Allsop's latest commercial auction generated £60 million from the sale of 70 lots, achieving a success rate of 88%. The results point to steady demand, with both retail assets and regional properties attracting consistent interest.
The largest transaction came from a supermarket investment in Lymington, where a town centre Tesco let sold for £2.59 million, reflecting a 7.6% net initial yield. Across the catalogue, 23 properties exceeded £1 million, while the average lot size reached £857,000.
Retail stock accounted for the majority of activity, making up:
- 67% of lots sold
- 63% of total value
Regional assets also contributed significantly. Properties outside London and the South East raised £27.9 million from 39 lots, indicating continued appetite beyond core markets.

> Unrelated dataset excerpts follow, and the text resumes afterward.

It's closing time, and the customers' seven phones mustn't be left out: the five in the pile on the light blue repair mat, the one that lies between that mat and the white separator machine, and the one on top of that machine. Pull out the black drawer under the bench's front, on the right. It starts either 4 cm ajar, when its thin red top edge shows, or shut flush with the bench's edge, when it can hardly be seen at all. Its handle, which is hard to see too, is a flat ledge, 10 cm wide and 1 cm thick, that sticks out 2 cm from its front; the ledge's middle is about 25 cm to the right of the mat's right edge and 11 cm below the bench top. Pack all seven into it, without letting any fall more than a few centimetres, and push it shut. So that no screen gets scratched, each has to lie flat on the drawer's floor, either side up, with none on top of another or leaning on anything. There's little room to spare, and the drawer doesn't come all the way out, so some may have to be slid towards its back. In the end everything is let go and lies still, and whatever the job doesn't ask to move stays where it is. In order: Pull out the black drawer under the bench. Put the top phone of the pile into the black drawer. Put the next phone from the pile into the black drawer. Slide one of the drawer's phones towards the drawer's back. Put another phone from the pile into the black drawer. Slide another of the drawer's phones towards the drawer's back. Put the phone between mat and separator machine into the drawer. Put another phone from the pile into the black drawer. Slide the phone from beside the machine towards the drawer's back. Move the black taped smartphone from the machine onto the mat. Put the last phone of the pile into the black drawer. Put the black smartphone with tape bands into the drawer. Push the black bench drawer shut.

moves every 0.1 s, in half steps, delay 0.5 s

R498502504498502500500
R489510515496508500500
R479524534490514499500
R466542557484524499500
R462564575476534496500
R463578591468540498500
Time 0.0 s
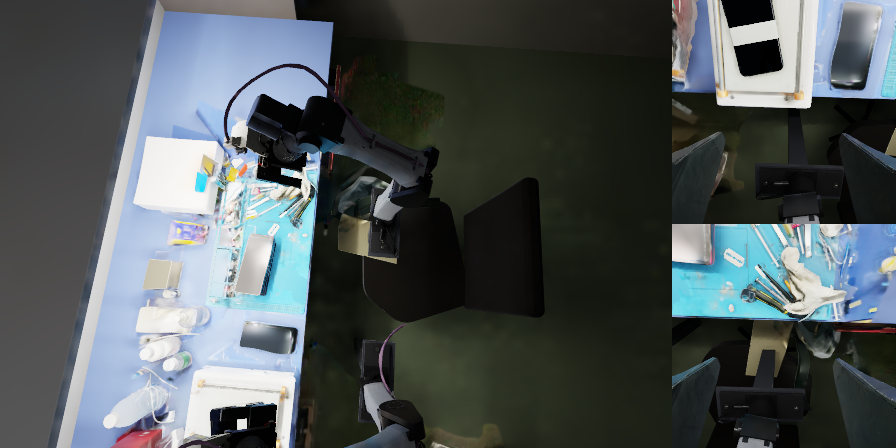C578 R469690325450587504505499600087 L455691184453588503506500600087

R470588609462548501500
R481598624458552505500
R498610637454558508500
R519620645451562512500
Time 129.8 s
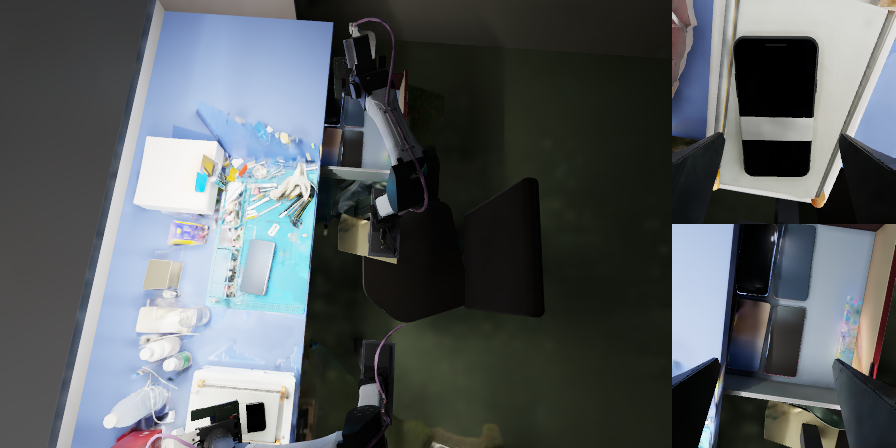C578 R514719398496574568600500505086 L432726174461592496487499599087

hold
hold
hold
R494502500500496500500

Buyer activity remained consistent with previous auctions, with a large proportion of participants returning to the market. Data from the sale shows:
- 80% of respondents had previously purchased at auction
- 71% completed transactions using cash
- 92% said they would consider buying again at auction
This repeat participation suggests ongoing confidence among investors, particularly those familiar with the auction process.
Notable lots
Several assets drew strong bids across different sectors and locations:
- Bute Street, London SW7, six shops with three-bedroom maisonettes above, sold for £11 million
- Lot 8 in Pershore, let to Busy Bees Nurseries until 2039 with RPI-linked reviews, sold for £1.235 million at a 6.9% NIY
- Lot 10 in Exeter, a Tesco Express with parking and a lease running to 2039 at £66,500 per year with RPI-linked reviews, sold for £1.31 million at a 4.8% NIY
- Lot 13 in London N4, let to Post Office Ltd until 2068 with a mutual break option in 2035, sold for £1.385 million at a 4.4% NIY
These results reflect a mix of long-income investments and retail-led opportunities, many supported by index-linked rental agreements.
"Despite recent unease in financial markets, the positive sentiment we witnessed in February continued through to our March sale, with strong prices achieved across a wide range of assets," said Mark Gower, commercial managing partner at Allsop.

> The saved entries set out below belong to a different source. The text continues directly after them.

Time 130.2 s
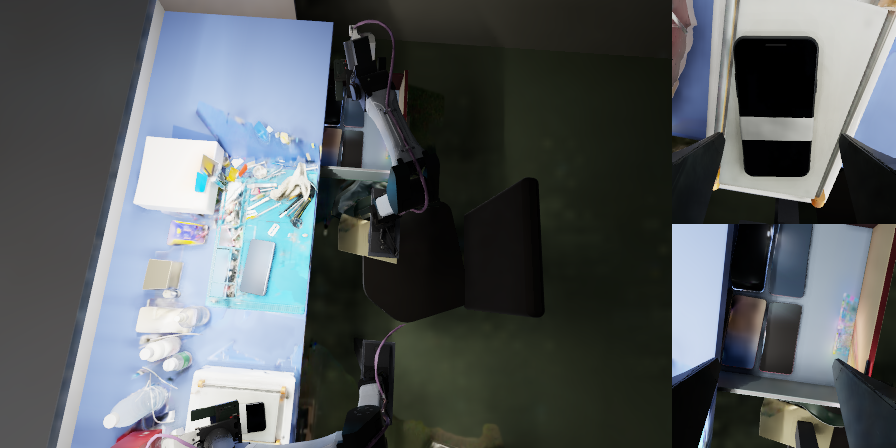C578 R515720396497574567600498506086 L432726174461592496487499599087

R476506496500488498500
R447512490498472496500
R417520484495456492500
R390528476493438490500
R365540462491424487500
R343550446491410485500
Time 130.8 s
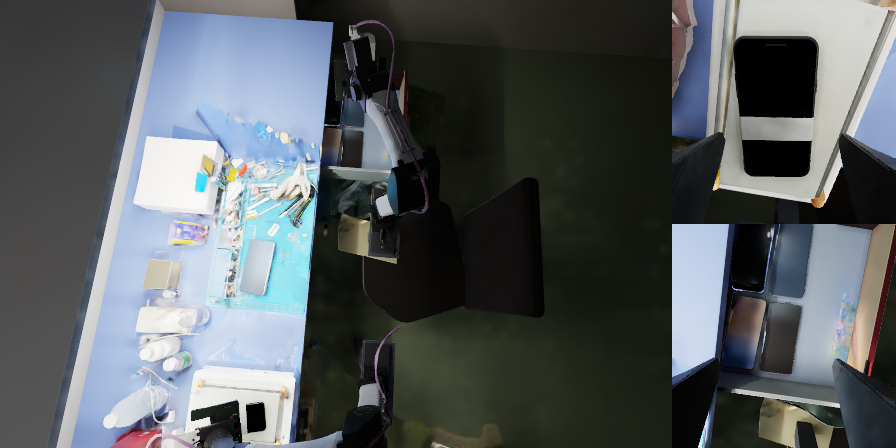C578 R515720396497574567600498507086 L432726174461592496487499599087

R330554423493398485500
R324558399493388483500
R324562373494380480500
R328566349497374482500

"Cash buyers remain highly active and are prepared to bid competitively when they see value. However, realistic pricing has never been more important. These results mark a strong start to 2026 and bode well for our May auction."
He added that pricing discipline remains central to maintaining momentum, particularly as investors weigh broader economic conditions against income security and yield.